Jango desequilibrava
Ainda no limite de1963, o presidente governava não para o futuro do país, mas visivelmente para o seu próprio futuro. Isso irritava e concentrava os militares, principalmente os que sofreram a derrota em 1961, quando não puderam reempossar Janio Quadros.
Os militares em ação
O mais destacado conspirador militar de 1963 era o general Costa e Silva, comandante do II Exército (São Paulo). Liderando grande parte do Exército, agia ostensivamente, sabia que na sua condição e importância, nada lhe aconteceria.
1963 ACABA, MAS
1964 JÁ CHEGARA

Todos esses personagens que ocuparam 1963, muito antes dele acabar, já estavam ultrapassados. Nenhum deles percebeu, apesar das minhas repetidas advertências. Algumas, pessoalmente. Outras, jornalisticamente.

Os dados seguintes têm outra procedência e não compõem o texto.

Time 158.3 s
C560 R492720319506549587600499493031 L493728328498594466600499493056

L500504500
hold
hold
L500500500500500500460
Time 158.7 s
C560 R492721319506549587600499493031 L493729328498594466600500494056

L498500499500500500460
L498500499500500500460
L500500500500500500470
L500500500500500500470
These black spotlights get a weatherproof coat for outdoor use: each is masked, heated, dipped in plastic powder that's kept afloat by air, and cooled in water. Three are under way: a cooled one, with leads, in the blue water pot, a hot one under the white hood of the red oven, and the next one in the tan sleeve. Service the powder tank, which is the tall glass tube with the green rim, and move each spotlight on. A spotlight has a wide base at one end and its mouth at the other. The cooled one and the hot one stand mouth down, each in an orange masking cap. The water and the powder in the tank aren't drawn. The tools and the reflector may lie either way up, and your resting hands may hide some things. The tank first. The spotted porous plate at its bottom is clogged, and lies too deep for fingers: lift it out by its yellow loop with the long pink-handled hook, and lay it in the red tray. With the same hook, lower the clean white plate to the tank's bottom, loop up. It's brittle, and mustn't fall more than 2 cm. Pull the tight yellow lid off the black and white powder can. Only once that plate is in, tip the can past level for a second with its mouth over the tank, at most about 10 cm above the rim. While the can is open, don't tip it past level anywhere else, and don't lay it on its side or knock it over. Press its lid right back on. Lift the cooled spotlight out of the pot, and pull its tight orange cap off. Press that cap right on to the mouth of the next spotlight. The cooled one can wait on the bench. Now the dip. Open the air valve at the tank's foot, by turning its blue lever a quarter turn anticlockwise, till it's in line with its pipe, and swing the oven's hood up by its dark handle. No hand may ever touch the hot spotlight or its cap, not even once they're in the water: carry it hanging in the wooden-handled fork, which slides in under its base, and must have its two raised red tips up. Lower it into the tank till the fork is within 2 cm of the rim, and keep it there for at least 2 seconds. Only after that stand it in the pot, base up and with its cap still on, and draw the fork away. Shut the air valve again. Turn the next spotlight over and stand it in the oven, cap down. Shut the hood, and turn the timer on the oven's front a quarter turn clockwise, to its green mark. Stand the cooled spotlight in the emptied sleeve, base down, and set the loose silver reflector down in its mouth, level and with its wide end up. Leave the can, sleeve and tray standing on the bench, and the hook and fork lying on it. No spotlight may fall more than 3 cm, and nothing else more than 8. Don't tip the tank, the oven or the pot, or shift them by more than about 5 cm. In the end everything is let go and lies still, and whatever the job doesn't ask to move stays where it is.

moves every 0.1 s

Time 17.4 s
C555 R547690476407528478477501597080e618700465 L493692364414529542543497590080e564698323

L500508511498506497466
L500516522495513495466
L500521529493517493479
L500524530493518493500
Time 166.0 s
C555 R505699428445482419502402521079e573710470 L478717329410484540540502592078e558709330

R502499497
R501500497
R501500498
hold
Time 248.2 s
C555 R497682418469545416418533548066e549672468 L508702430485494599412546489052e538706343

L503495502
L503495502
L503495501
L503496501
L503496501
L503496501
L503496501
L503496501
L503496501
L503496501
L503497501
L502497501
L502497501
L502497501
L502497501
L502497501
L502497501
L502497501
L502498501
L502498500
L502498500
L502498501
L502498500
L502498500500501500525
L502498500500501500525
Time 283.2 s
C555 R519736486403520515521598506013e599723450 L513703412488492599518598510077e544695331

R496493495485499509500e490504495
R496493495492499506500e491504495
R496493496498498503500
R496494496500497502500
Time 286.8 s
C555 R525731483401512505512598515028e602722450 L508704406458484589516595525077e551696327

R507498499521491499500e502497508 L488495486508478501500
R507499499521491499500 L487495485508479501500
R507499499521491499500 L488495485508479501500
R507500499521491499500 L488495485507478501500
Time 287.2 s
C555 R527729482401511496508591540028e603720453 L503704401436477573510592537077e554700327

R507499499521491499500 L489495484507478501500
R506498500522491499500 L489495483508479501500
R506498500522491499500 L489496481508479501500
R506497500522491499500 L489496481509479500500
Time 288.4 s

PS – Alexandre Magno gostava de dizer que “Alexandria estava a 300 milhas do delta do Nilo”. 31 de julho de 1963, visto em 31 de julho de 2013 (50 anos),está na mesma distância.
PS2 – 1964 está para 1963 com um retrato na parede, e ainda dói.
PS3 – Arbitrário, atrabiliário, autoritário e tão torturador quando o Estado Novo de 1937 a 1945, 1963 condena a memória a um exercício lancinante e dilacerante de recordação.

Da Tribuna da Imprensa de 31-7-2013.